Auch Mira, Lisa, Alina und Desron zeigten sich wegen der aktuellen Ereignisse besorgt – und fanden deutliche Worte dafür. „Im Januar ist schon so viel Mist passiert“, sagte Lisa, die an der Universität Hohenheim studiert. „Die Demokratie hat einen Merz-Infarkt“, steht auf ihrem Plakat. Die 22-jährige Alina hat inzwischen Angst um Freunde, die keinen deutschen Pass haben oder aufgrund ihrer sexuellen Orientierung fürchten müssen, angefeindet zu werden. „Wir müssen ein Zeichen setzen“, sagte die 24-jährige Mira, ebenfalls Studentin in Hohenheim. „Und zeigen, dass wir viele sind.“
Sogar die ganz Kleinen hatten Plakate gebastelt. Ronja aus Stuttgart brachte ihre fünfjährige Tochter zur Demo mit, die ihr buntes Plakat mit Glitzer und Federn drauf in die Höhe hielt. Sogar einen Luftballon hatte sie dafür auseinandergeschnippelt und drauf geklebt. Ihrer Mama war es wichtig, dass die Kleine mitbekommt, dass so viele verschiedene Menschen friedlich zusammenkommen können. „Meine Tochter hat Migrationshintergrund“, sagte die 33-Jährige. „Ich will, dass sie weiß, dass sie kein Mensch zweiter Klasse ist.“
Auf der Bühne wiesen Rednerinnen und Redner auf die Bedeutung von Menschenrechten hin und sprachen sich für Zusammenhalt und den Schutz der Demokratie aus. Dass ausgerechnet die Naturschutzorganisation BUND zur Demonstration gegen den Rechtsruck aufgerufen hatte, erklärte die Landesvorsitzende Sylvia Pilarsky-Grosch so: „Nur im Rechtsstaat können Umwelt und Natur geschützt werden.“ Durch Rechtspopulismus und die Missachtung des Rechtsstaats seien die Würde des Menschen und seiner Lebensgrundlage massiv bedroht.
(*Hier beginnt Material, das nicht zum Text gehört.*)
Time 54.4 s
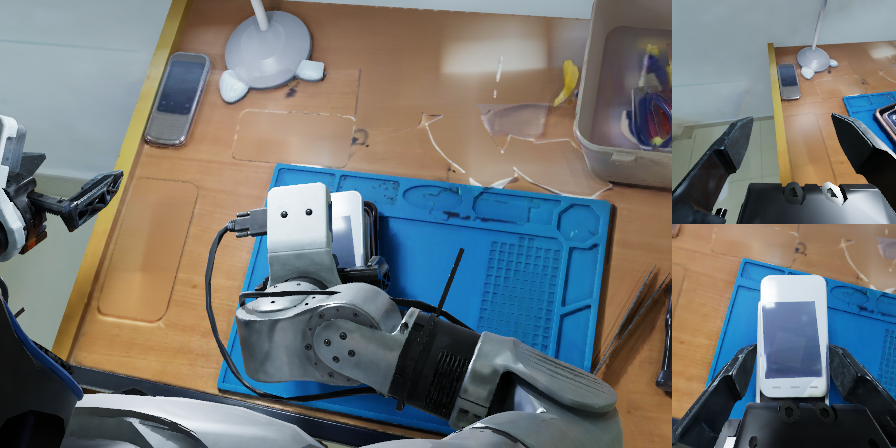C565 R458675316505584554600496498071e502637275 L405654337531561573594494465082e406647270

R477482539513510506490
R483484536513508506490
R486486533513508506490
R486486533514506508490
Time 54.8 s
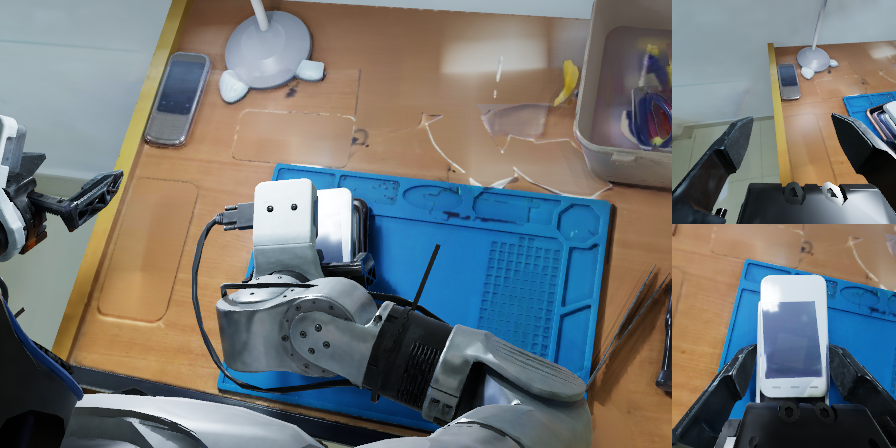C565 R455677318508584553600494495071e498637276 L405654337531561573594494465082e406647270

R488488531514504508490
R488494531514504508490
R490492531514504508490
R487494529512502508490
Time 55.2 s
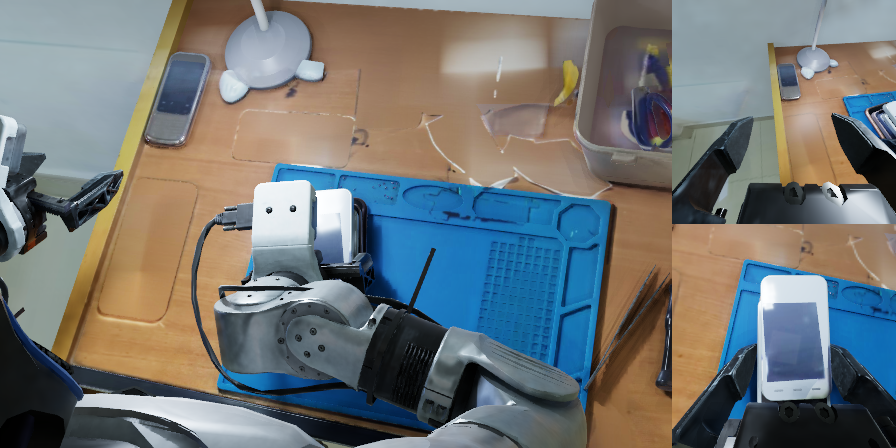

Furkan Yüksel, der als Bildungsreferent zu Antisemitismus und Rassismus arbeitet, stand vor einem Jahr schon mal bei einer Demonstration vor der Bühne. „Wir leben immer noch in einer Gesellschaft, in der man sich eher die Frage stellt, wie man rechtsextreme Wähler zurückgewinnt, als zu fragen, wie man Betroffene von Rechtsextremismus schützen kann“, sagte er. Und fügte hinzu: „Das muss sich ändern.“
„Unser Kreuz hat keine Haken“
Auch Vertreter der Kirchen äußerten sich auf der Bühne. „Unser Kreuz hat keine Haken“, sagte Karin Schieszl-Rathgeb, Ordinariatsrätin Diözese Rottenburg-Stuttgart. Kai Burmeister, Vorsitzender des DGB im Land, appellierte an alle in der CDU: „Sie haben Verantwortung in diesem Land. Bekennen sie sich zur Brandmauer und seien sie nicht Brandstifter.“
Zwischendrin sang der Musiker Patrick Bopp mit der bunten Meute Lieder wie „Bella Ciao“ und animierte dabei alle, mitzumachen – egal, ob sie singen können oder nicht. Und das Publikum sang.
„Den Menschen ist wichtig, Zusammenhalt zu spüren“, sagte die BUND-Landessvorsitzende Sylvia Pilarsky-Grosch unserer Zeitung am Rande der Demonstration. Angemeldet hatte der BUND ursprünglich 3000 Teilnehmer – vor nicht einmal einer Woche. Sie findet es super, dass so viele gekommen sind. Wenn in Freiburg und Tübingen viele Menschen für die Demo zusammen kommen würden, müsse man in Stuttgart zeigen: „Zentral kriegen wir auch was hin“.